Does anyone remember Hurricane Katrina? Who could forget the immensity of the storm, the devastation, the lives lost, the agony?
Doctor and Mrs. Hoerner, that’s who. These folks, Big Easy residents for 25 years, sued their neighbor, Beulah Title, under the Louisiana Civil Code article that governed negligence. It seems Ms. Title’s trees were kind of bushy, and the neighbors were always cutting them back. Ms. Title, a better neighbor to the Hoerners than they were to her, always let them trim the trees and even cut down an oak once when the Hoerners asked her to. She was a very a nice neighbor … a kindly lady who learned the hard way that Oscar Wilde was right: no good deed goes unpunished.
When the big blow came, it took down a couple of Ms.

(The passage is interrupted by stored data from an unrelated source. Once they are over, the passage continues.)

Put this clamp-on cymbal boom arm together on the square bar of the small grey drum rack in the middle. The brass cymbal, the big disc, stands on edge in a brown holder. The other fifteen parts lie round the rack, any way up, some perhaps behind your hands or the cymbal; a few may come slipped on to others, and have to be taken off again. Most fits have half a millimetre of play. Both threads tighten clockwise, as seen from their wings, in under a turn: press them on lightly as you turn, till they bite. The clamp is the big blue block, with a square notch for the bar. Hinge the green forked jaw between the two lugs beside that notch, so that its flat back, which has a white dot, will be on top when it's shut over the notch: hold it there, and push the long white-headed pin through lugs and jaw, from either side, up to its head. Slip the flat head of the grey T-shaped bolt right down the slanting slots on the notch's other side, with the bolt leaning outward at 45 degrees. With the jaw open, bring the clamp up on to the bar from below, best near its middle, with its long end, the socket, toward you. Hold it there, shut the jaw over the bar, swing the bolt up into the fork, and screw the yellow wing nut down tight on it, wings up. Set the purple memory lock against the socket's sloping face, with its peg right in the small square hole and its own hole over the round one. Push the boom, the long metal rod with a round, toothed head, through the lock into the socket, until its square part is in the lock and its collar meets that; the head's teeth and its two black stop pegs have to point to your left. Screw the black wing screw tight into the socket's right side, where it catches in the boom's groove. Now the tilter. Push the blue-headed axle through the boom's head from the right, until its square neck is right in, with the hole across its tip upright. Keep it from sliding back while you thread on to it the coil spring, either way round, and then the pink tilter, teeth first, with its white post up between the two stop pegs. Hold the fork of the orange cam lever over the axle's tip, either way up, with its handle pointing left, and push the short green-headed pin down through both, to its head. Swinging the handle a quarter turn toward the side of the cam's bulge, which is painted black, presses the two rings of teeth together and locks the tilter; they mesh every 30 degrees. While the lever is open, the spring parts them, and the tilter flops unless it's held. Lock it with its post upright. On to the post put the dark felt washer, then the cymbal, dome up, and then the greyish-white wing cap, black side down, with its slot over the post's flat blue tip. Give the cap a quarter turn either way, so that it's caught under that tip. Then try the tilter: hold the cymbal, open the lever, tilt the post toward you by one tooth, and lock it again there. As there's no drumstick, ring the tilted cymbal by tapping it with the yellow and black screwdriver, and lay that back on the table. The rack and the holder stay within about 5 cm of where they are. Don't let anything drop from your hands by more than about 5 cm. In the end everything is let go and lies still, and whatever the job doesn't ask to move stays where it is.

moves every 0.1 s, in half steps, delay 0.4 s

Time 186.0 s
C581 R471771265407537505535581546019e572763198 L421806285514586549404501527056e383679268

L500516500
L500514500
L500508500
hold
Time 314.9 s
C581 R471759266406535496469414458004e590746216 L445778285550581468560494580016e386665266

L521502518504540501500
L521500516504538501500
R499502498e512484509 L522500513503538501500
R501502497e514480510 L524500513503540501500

Title’s pine trees, damaging the Hoerners’ brick wall, patio and pool. And probably spilled their pitcher of martinis. Imagine the horror! We bet those poor folks in the Lower Ninth Ward didn’t have it any worse than the Hoerners. But the Hoerners had something those victims in the Crescent City’s worst neighborhood didn’t have: a lawyer. He sued Ms. Title, arguing that because she knew the trees were overgrowing the Hoerners and needed trimming, that she was liable for the damage caused when they toppled.
The courts made pretty short work of this. Rather patiently, we think, the Court of Appeals explained to the clueless (or avaricious, take your pick) Hoerners that the trees didn’t fall because of the overhanging branches. They fell because of this Cat 5 hurricane that hit the city, the one the Hoerners must have overlooked.

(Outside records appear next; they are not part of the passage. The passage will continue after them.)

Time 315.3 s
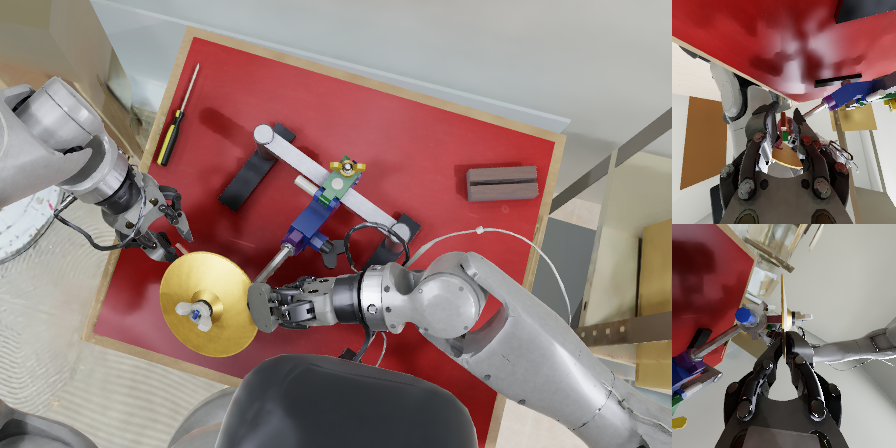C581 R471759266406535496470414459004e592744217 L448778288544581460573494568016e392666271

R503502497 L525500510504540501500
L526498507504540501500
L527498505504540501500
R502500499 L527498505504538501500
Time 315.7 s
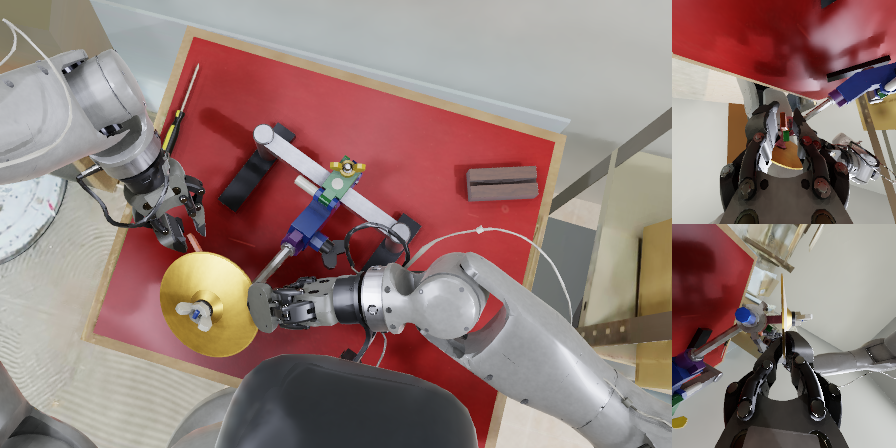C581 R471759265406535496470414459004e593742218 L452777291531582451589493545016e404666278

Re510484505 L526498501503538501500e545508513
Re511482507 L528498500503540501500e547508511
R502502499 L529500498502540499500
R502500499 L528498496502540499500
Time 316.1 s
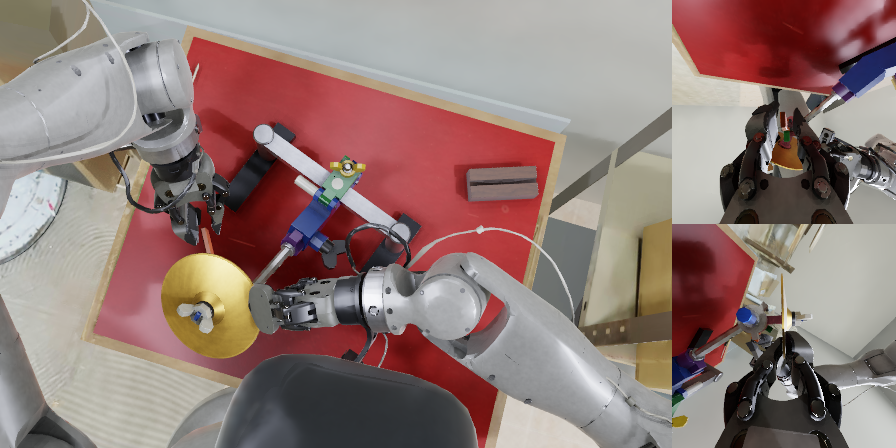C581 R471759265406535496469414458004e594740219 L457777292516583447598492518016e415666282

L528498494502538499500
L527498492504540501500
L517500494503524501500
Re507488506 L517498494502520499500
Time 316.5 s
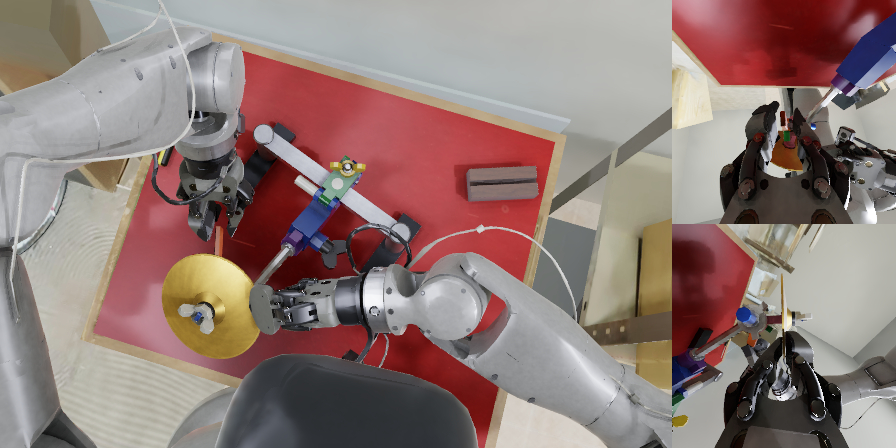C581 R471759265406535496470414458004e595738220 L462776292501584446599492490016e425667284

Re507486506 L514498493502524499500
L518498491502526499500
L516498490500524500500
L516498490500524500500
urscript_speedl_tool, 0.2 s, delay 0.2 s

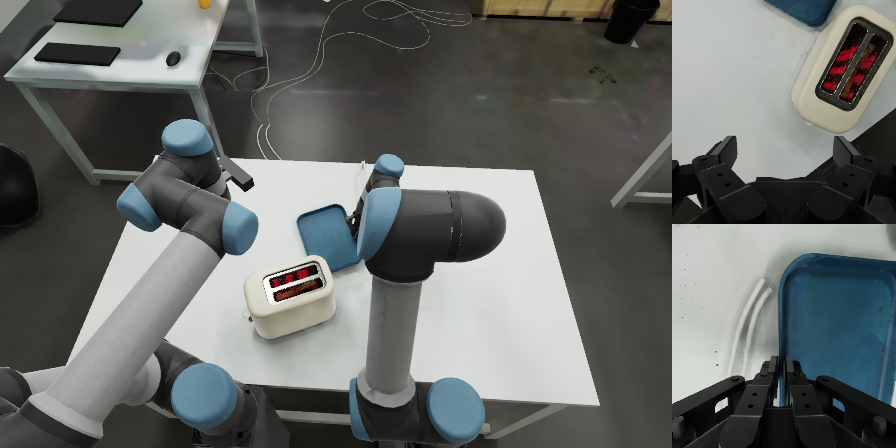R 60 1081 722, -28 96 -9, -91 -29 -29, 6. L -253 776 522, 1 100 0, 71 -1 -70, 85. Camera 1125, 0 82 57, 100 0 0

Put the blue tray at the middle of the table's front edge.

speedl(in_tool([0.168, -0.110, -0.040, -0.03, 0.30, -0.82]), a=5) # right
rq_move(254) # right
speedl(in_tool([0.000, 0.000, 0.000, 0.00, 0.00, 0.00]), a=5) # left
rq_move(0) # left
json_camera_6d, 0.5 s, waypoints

The Court held that even the branches had been the cause, Ms. Title could avail herself of the force majeure defense, specifically that even if she had exercised reasonable care, the injury couldn’t have been avoided because of the intervention of a greater force unforeseen by the parties.

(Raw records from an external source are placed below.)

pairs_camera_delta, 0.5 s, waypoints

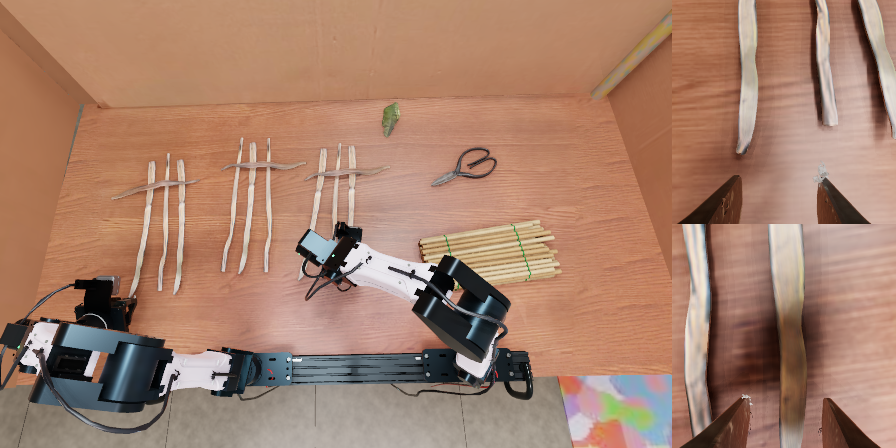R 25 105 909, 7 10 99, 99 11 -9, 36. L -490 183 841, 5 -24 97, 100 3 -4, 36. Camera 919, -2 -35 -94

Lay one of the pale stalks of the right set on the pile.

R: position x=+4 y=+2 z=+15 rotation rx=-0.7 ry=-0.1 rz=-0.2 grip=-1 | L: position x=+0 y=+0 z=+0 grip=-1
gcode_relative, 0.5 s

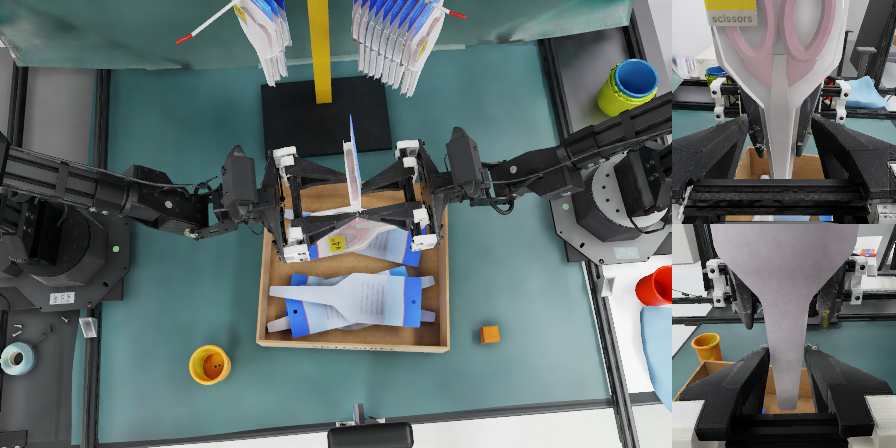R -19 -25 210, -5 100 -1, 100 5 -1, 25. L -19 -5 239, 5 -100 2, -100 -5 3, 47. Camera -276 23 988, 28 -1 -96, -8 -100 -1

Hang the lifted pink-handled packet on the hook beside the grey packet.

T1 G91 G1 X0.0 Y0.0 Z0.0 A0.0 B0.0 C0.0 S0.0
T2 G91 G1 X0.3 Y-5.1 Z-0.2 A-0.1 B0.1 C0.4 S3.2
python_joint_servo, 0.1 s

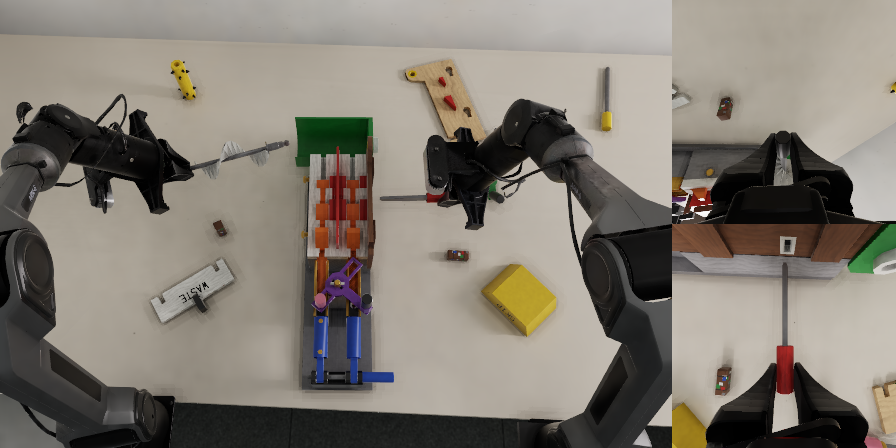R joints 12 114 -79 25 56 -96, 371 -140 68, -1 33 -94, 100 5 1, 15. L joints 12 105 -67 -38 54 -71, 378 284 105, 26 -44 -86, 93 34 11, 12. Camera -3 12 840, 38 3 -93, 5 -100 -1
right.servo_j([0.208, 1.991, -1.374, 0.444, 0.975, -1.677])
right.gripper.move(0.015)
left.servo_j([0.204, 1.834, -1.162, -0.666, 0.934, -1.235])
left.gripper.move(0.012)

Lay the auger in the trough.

Hoerner v. Title, 968 So.2d 217 (La.App. 4 Cir., Sept. 26, 2007). Be warned: Beulah Title is a person, not a title insurance company. Beulah Title the person had property right behind the home of Linda and Harry Hoerner. The Hoerners complained that that they had had problems with Ms. Title’s pine trees and other foliage along their brick wall since 1991. Yet, every time Dr. Hoerner sought permission to trim the trees and shrubs back to the property line, Ms. Title allowed him to do so. On many occasions, the Hoerners removed branches from Ms. Title’s trees that were hanging over the brick wall. On one occasion, Ms. Title removed an oak tree from her backyard at the Hoerners’ request. The Hoerners did not allege that the trees in question were defective, just that they were bushy.
During Hurricane Katrina, the trunks of Ms. Title’s trees were blown, damaging the Hoerner’s brick wall, patio, pool and landscaping. The damage was not caused by branches hanging over the wall, and the trees did not fall due to lack of maintenance or improper trimming. Nevertheless, the Hoerners sued Ms. Title for repairs to their property, alleging that she was strictly liable under Article 2317.1 of the Louisiana Civil Code. That provision directed that the owner of a thing (like a tree) was liable for damage occasioned by its defect upon a showing that she knew or, in the exercise of reasonable care, should have known of the defect which caused the damage, that the damage could have been prevented by the exercise of reasonable care, and that she failed to exercise such reasonable care. Ms. Title argued that the trees were not defective and she is entitled to the defense of force majeure. The trial court agreed with Ms. Title, and the Hoerners appealed.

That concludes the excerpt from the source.